Question

The angle of elevation of a cloud from a point 30m above a lake is 30° and the angle of depression of the reflection of cloud in the lake is 60° , find the height of cloud
and also find the distance of cloud from the point.​

Answer 1

Let AO=H

CD=OB=60m

A'B=AB=(60+H)m

In triangke AOD,

tan30'=AO/OD=H/OD

H=OD/√3

OD=√3 H

Now, in triangle A'OD,

tan60'=OA'/OD=(OB+BA')/OD

√3=(60+60+H)/√3 H

   =(120+H)/√3 H

 =>120+H=3H

     2H=120

      H=60m

Thus, height of the cloud above the lake = AB+A'B

                                                                =(60+60)

                                                                = 120m

Answer 2

Let DE be the level of the lake and A be the point 30m above D (point of the lake)
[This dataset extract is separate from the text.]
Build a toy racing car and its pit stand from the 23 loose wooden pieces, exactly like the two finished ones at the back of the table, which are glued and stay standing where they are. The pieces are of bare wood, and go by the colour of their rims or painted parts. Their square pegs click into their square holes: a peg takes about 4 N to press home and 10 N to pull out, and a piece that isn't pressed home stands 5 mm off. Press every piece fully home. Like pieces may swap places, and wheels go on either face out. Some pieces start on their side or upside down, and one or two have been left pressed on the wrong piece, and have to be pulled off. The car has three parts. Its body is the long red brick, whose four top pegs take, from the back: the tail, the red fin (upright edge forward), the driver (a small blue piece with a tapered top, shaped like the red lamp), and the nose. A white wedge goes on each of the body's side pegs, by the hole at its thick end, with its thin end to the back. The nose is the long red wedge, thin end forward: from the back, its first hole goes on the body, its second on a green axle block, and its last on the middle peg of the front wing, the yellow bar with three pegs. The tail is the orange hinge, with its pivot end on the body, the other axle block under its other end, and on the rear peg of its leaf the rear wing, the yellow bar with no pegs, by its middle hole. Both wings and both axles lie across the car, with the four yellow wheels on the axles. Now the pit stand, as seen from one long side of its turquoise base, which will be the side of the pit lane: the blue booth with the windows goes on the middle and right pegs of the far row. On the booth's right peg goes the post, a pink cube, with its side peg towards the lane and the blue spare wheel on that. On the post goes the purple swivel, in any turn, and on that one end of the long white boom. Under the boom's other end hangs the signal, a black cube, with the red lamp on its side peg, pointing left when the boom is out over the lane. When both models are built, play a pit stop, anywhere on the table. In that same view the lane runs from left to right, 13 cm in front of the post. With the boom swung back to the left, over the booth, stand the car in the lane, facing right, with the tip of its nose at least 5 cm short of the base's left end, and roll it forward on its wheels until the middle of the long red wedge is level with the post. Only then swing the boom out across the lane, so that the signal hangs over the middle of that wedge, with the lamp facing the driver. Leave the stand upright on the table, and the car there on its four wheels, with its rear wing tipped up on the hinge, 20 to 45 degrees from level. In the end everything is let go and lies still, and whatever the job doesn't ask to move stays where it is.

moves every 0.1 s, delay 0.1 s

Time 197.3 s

Let C be the position of the cloud, and F in the reflection of C on water.

Clearly, CE = EF

Using figure, in ∆ABC

tan 30° = $\frac{BC}{AB}$

=> $\frac{1}{\sqrt{3}}$ = $\frac{BC}{AB}$

=> AB = $\sqrt{3}BC$ ----> (1)

Also in ∆ABF

tan 60° = $\frac{BF}{AB}$

=> $\sqrt{3}$ = $\frac{BE + EF}{AB}$

=> $\sqrt{3}$ = $\frac{30 + EF }{AB}$

=> $\sqrt{3}AB$ = 30 + CE {since, CE = EF}

=> $\sqrt{3}AB$ = 30 + BE + BC

=> $\sqrt{3}AB$ = 30 + 30 + BC

=> $\sqrt{3}AB$ = 60 + BC

=> $\sqrt{3} × \sqrt{3}BC$ = 60 + BC {using (1) }

=> 3BC = 60 + BC

=> 2BC = 60

=> BC = 30m

Therefore, CE = BC + BE

=> CE = 30m + 30m = 60m

Hence height of the cloud above the lake is 60m